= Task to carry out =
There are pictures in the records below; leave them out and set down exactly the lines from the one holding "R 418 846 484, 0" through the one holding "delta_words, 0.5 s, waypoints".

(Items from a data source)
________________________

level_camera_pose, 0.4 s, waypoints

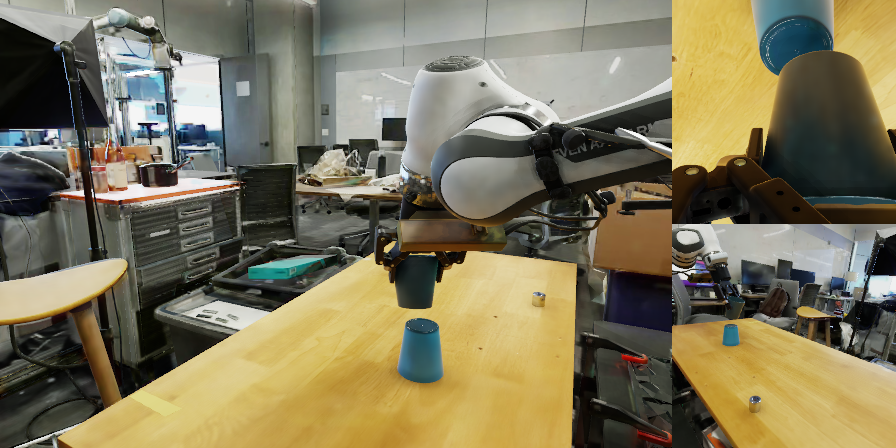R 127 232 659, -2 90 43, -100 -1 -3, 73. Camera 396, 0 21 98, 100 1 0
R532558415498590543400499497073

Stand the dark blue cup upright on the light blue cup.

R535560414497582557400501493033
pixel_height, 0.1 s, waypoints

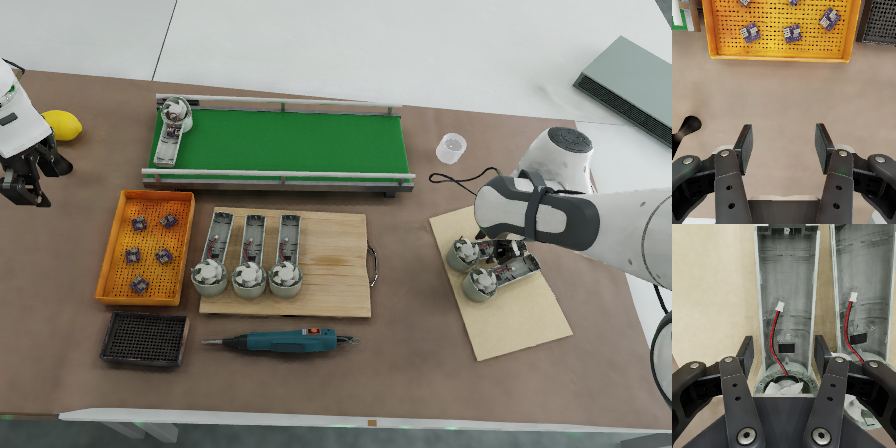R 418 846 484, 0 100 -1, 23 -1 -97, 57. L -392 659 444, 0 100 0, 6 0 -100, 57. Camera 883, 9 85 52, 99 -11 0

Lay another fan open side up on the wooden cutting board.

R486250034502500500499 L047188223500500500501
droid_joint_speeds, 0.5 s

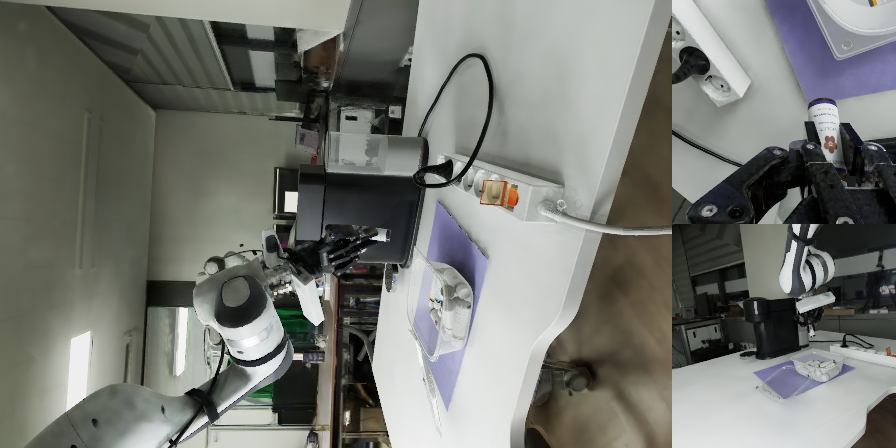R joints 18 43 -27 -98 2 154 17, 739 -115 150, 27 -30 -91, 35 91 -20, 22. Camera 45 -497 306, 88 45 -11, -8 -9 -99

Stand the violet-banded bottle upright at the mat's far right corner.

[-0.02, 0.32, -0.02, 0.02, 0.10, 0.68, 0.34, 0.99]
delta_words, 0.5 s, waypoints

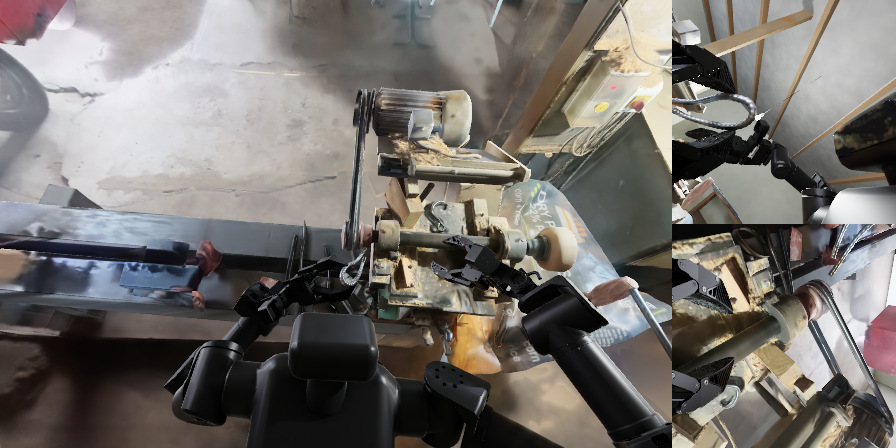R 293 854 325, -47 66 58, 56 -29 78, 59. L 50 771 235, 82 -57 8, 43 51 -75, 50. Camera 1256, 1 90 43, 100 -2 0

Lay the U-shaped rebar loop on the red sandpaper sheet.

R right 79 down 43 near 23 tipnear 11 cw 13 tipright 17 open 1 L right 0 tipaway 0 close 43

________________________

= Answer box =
R 418 846 484, 0 100 -1, 23 -1 -97, 57. L -392 659 444, 0 100 0, 6 0 -100, 57. Camera 883, 9 85 52, 99 -11 0

Lay another fan open side up on the wooden cutting board.

R486250034502500500499 L047188223500500500501
droid_joint_speeds, 0.5 s

R joints 18 43 -27 -98 2 154 17, 739 -115 150, 27 -30 -91, 35 91 -20, 22. Camera 45 -497 306, 88 45 -11, -8 -9 -99

Stand the violet-banded bottle upright at the mat's far right corner.

[-0.02, 0.32, -0.02, 0.02, 0.10, 0.68, 0.34, 0.99]
delta_words, 0.5 s, waypoints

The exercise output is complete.